TRAVEL DIARIES • 2010 • CARNETS DE VOYAGE

16 years ago, the smallest country of the Great-Lakes region was hit by a genocide. 4 friends interested in African politics have decided to take a closer look at the Renaissance of the Rwandan society.

Il y a 16 ans, le plus petit pays de la région des Grands-Lacs était touché par un génocide dévastateur. 4 amis passionnés de politique africaine ont décidé de s'intéresser de près à la Renaissance de la société Rwandaise.

lundi 16 août 2010

Portrait d'une Afrique méconnue








L’Afrique n’est pas un pays. Ce n’est pas non plus un fourre-tout, un récipient à l’idée que l’on se fait de la misère, de la violence, du chaos et j’en passe. Il faut cesser de réduire l’identité individuelle des africains à un ensemble géographique vaguement défini. Un portugais et un suédois sont certes des européens, mais les définir uniquement comme tels serait perçu comme une atteinte grossière à leur identité culturelle propre. Alors pourquoi accepterions nous que les africains soient exempts de ce schéma analytique ? La semaine dernière, au terme d’un pénible voyage de nuit en autocar sur un macadam douteux nous avons franchi la frontière qui sépare l’Ouganda du Rwanda. Qui pourrait confondre le pays au milles collines et son système économique rutilant affichant une croissance de 11% en 2008, avec ce grand pays bordant le lac victoria, terre natale du défunt dictateur Ada Imine Dada qui régna sur le pays dans les années soixante-dix.

L’Afrique, à l’image du Rwanda ne cesse de défier des idées reçues, des préjugés qui depuis des années gangrènent l’imaginaire collectif européen.
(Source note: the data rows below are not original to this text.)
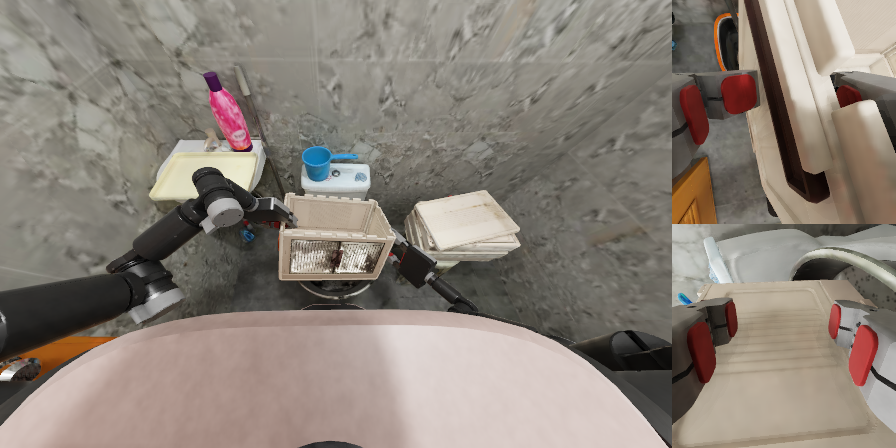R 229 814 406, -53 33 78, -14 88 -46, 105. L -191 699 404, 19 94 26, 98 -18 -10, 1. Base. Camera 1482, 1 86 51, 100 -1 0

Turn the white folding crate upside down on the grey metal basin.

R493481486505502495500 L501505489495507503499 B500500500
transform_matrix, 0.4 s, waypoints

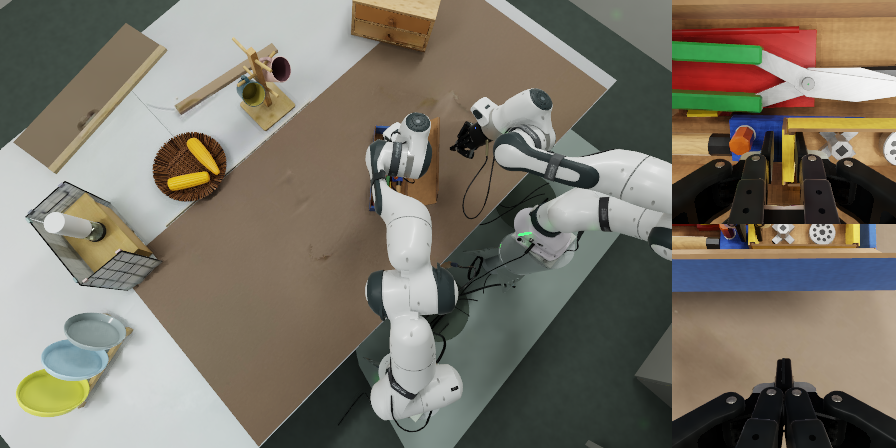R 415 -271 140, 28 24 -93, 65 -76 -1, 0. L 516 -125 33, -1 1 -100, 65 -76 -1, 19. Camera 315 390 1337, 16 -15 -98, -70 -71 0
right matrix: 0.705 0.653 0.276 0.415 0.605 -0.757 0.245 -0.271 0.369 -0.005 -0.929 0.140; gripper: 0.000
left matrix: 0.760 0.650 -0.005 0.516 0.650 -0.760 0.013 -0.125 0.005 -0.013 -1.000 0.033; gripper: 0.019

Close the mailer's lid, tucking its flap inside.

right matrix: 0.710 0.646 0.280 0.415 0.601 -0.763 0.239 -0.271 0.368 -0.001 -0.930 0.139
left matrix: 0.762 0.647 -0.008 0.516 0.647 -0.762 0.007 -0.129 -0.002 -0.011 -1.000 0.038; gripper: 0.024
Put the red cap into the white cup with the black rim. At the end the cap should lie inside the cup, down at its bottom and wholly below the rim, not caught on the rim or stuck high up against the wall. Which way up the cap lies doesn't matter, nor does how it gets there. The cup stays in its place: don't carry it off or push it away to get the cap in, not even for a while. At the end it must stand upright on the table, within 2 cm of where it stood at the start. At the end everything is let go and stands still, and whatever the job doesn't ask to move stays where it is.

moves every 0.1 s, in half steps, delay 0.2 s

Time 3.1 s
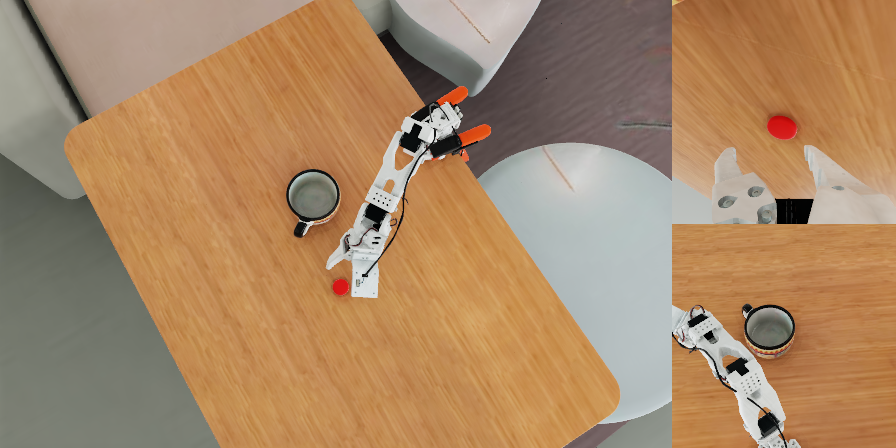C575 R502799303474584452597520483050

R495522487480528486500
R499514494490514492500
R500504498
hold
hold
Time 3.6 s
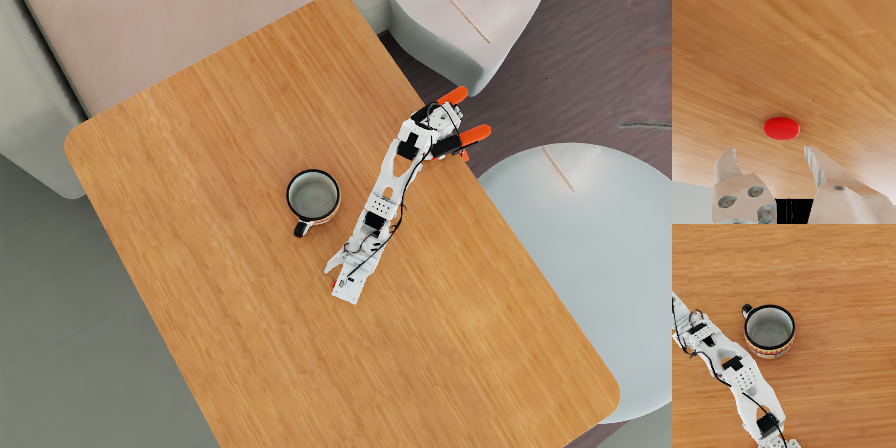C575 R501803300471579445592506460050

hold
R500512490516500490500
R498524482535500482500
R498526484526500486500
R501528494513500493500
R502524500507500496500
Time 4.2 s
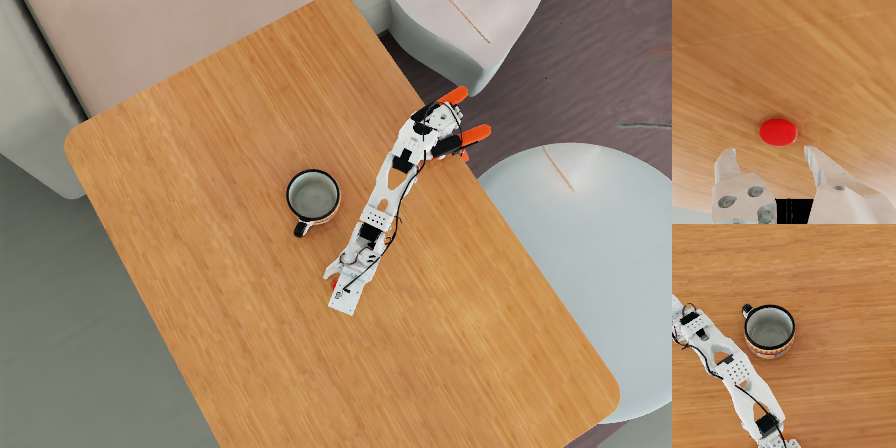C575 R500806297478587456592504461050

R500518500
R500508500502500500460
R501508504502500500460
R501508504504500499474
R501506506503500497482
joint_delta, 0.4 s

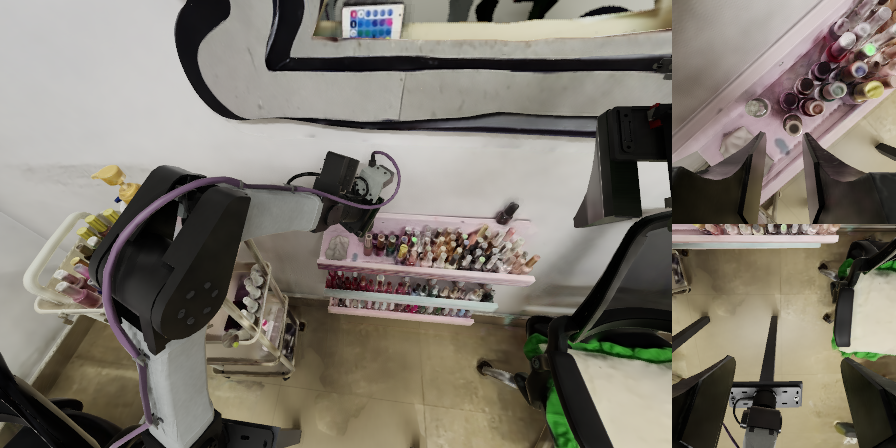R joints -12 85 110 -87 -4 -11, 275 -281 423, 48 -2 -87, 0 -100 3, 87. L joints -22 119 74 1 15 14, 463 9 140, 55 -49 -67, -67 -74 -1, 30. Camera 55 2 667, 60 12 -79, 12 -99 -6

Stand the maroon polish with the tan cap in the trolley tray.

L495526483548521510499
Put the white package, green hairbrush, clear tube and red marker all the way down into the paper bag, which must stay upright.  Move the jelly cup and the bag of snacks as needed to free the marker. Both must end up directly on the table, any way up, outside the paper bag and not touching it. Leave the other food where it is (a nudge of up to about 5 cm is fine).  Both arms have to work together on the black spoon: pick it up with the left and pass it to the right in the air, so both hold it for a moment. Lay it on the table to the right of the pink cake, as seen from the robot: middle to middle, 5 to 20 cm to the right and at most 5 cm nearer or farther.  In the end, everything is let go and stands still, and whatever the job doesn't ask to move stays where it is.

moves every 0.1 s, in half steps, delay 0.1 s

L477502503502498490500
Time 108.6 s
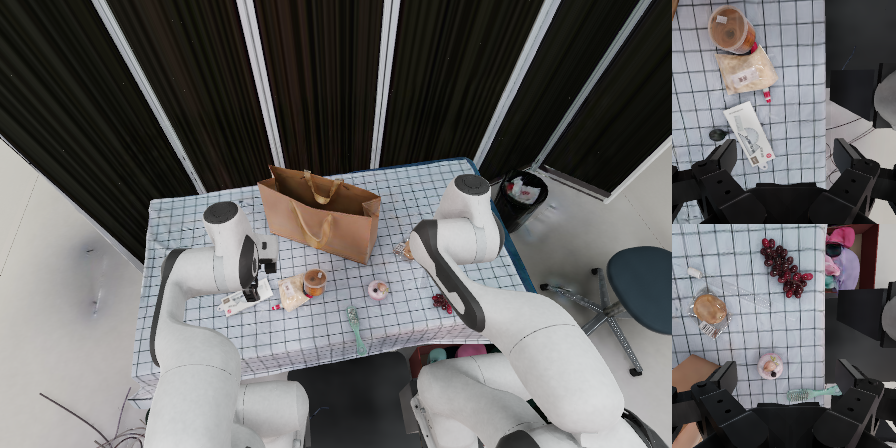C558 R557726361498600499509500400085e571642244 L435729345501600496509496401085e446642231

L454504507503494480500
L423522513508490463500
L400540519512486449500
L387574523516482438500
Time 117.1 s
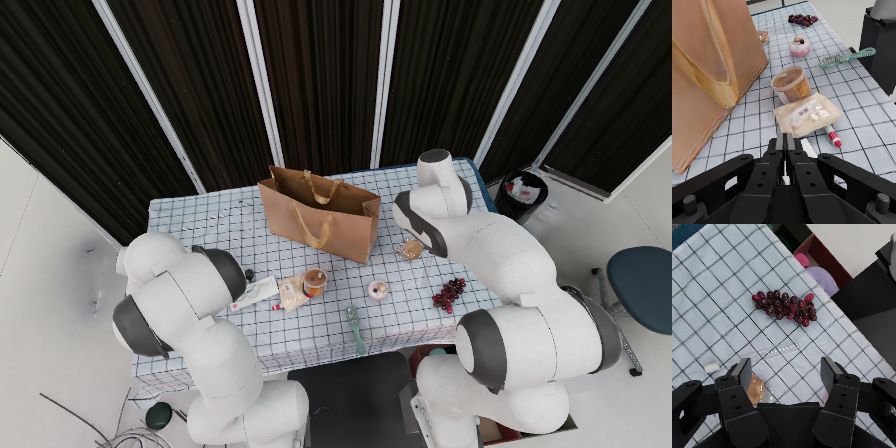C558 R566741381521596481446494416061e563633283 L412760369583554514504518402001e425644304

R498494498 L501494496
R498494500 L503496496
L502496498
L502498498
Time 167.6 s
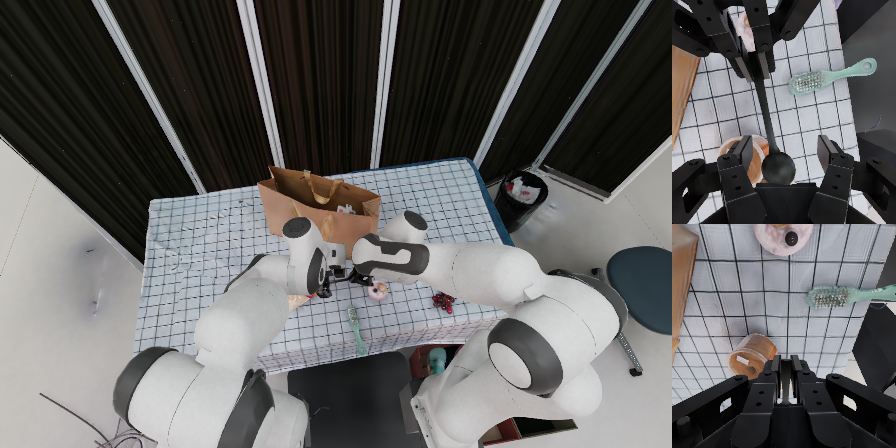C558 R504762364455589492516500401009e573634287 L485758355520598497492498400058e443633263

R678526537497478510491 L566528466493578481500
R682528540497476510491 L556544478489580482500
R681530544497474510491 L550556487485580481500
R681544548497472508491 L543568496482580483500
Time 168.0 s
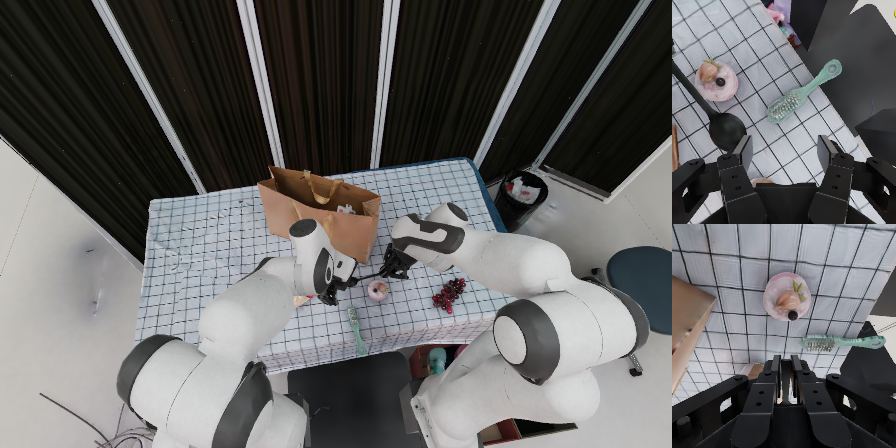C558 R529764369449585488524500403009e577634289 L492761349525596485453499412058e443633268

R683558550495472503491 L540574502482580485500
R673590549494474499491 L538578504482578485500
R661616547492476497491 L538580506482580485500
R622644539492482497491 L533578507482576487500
Kigali, la capitale du dit pays contribue fortement à lutter contre certains stéréotypes, souvent exploités visuellement par nos medias et malencontreusement relayés par de grandes ONG, qui à leur tour peignent ces pays comme étant de simples récipients de pitié matérialisée en aide humanitaire. De plus, les nouveaux bâtiments gouvernementaux et commerciaux reflètent l’effort d’une administration qui se veut sérieuse et qui est à la recherche d’un renouveau économique. Timidement mais surement, quelques grattes ciels s’introduisent dans le paysage urbain de Kigali dévoilant de fait l’ambition de cette ville de devenir un centre majeur régional en termes de services économiques et financiers d’ici 2020. Par le biais du plan de développement intitulé « vision 2020 », le gouvernement s’est donné comme mission de catapulter le Rwanda dans la catégorie des pays à revenus moyens et d’affirmer ainsi un nouveau model économique tel que le furent les tigres asiatiques (Singapour, Hong Kong, Corée du sud). Ce n’est décidemment pas l’ambition qui manque ! Faut-il encore rappeler que la fibre optique, technologie de pointe en matière de connexion internet a été distribué à plus de 70% de la population ? Et que dire de la qualité irréprochable des axes routiers principaux, qui n’ont rien à envier aux nôtres et qui facilitent l’accessibilité aux régions les plus reculées et garantissent un échange commercial avec les pays voisins, autrement dit « Afrique-Afrique ».
Ce n’est d’ailleurs surement point un hasard si le Rwanda a rejoint, en 2007, la Communauté d’Afrique de l’Est (EAC) organisation interrégionale regroupant cinq pays désireux de stimuler leur développement et de concevoir un avenir politique et économique commun.

Dans une optique plus sociale, le Rwanda s’est doté récemment d’une assurance médicale couvrant plus de 90% de la population, qui offre des soins pour des maladies telles que la malaria, la pneumonie ou encore la diarrhée qui restent la cause principale de décès dans la région. Même si ce système de couverture sociale repose en grande partie sur l’aide internationale, rappelons que le Rwanda devance les Etats-Unis en matière d’assurance maladie.

Enfin, pour ceux qui pensaient que les droits de la femme étaient un monopole idéologique propre au continent européen, il n’en est rien… Avec 56% de femmes élues au parlement, le Rwanda décroche la première place sur le podium mondial en ce qui concerne la parité homme-femme au niveau des instances de représentativité publique !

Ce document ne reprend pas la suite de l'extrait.